Next-generation ophthalmoscope to spot signs of disease
Researchers are developing a next-generation ophthalmoscope capable of identifying a range of conditions such as Alzheimer's, sickle cell anaemia, and heart disease.

To this end, Stephen A. Burns, a professor at Indiana University’s School of Optometry, has been named a principal investigator on a three-year, $4.8m award from the US NIH Venture Program Oculomics Initiative.
“This research is about using the eye as a window on health,” Burns said in a statement. “We want to give health care providers the clearest view they can hope to get into the body, non-invasively.”

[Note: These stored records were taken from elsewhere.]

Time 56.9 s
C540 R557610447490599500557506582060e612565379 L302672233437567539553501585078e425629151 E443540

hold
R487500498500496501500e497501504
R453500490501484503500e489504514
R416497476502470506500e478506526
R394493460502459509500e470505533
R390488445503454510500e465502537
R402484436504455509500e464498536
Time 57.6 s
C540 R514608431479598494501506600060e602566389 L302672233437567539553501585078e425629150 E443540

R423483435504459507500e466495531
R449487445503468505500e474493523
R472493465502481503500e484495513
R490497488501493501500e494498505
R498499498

Additional researchers on the project include co-principal investigator Amani Fawzi of Northwestern University and co-investigators Alfredo Dubra of Stanford University and Toco Y. P. Chui of the New York Eye and Ear Infirmary of Mount Sinai Hospital.

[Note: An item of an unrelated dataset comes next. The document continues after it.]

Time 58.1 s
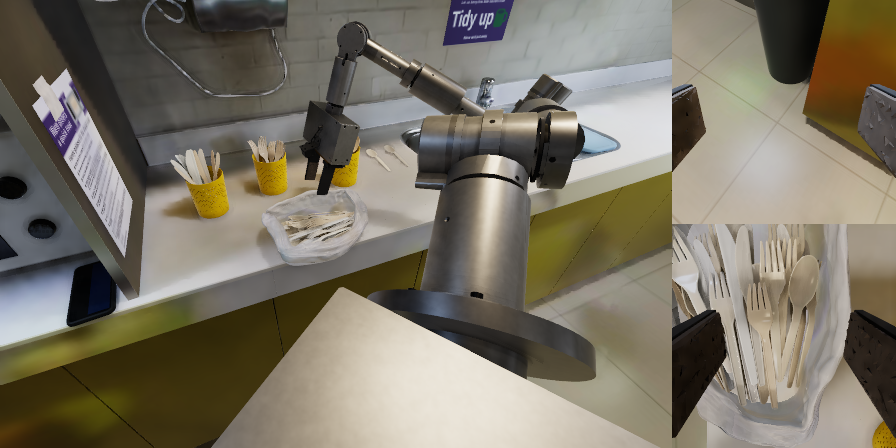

Burns’ research on using the eye to detect disease goes back to the early 2000s, when he and colleagues at the IU School of Optometry pioneered applying adaptive optics scanning laser systems to the observation of the human eye.

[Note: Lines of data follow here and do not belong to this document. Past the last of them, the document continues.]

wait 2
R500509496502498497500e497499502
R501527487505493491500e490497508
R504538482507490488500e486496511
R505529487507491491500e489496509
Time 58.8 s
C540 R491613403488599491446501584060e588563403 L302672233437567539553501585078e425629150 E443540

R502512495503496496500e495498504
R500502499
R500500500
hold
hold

Using the technology developed at the school, the ophthalmoscope in Burns’ lab can observe the back of the human eye at the resolution of two microns, which is a scale small enough to show the real-time movement of red blood cells inside the eye’s arteries and veins. To date, Burns has used the technology to identify biomarkers for diabetes and hypertension in the walls of the eye’s blood vessels.